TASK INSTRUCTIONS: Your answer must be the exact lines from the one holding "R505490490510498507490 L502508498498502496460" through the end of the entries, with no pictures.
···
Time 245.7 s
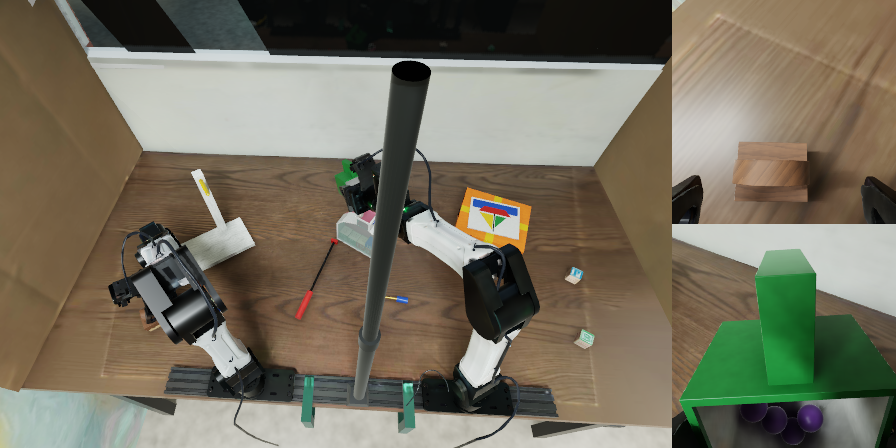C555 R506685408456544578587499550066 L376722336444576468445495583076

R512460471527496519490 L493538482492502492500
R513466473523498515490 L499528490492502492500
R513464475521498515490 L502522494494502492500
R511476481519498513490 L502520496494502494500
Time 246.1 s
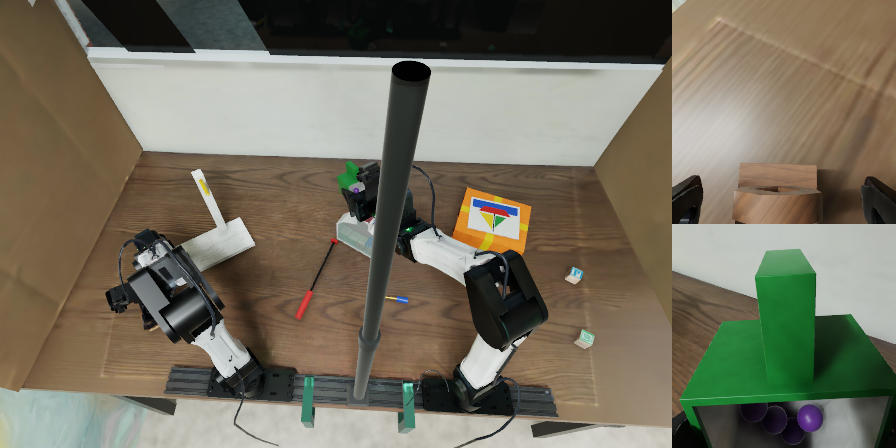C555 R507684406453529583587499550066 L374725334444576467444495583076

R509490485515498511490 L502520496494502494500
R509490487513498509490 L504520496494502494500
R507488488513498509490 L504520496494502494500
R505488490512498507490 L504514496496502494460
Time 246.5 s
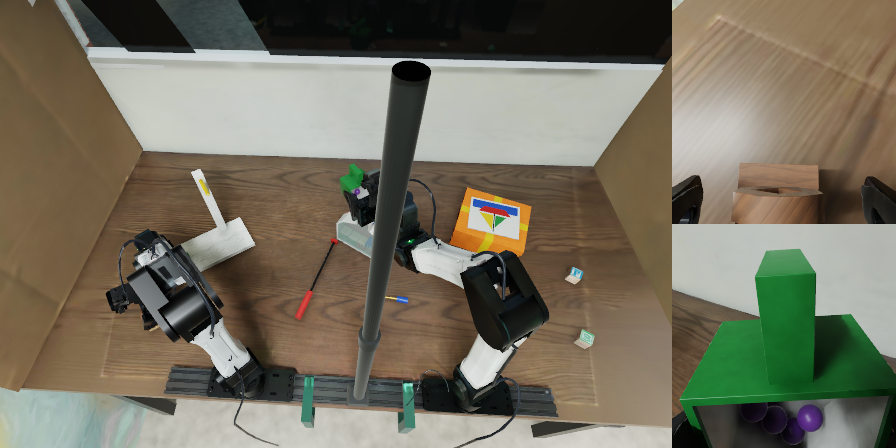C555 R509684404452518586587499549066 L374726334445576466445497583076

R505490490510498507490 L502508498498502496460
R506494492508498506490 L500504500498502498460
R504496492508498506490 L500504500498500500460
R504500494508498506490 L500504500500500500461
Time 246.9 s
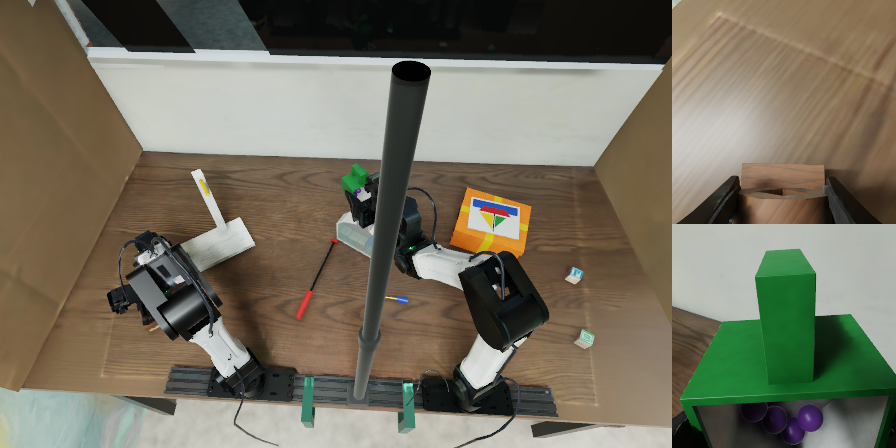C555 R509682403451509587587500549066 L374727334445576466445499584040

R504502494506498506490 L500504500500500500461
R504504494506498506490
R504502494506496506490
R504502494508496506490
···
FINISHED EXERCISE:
R505490490510498507490 L502508498498502496460
R506494492508498506490 L500504500498502498460
R504496492508498506490 L500504500498500500460
R504500494508498506490 L500504500500500500461
Time 246.9 s
C555 R509682403451509587587500549066 L374727334445576466445499584040

R504502494506498506490 L500504500500500500461
R504504494506498506490
R504502494506496506490
R504502494508496506490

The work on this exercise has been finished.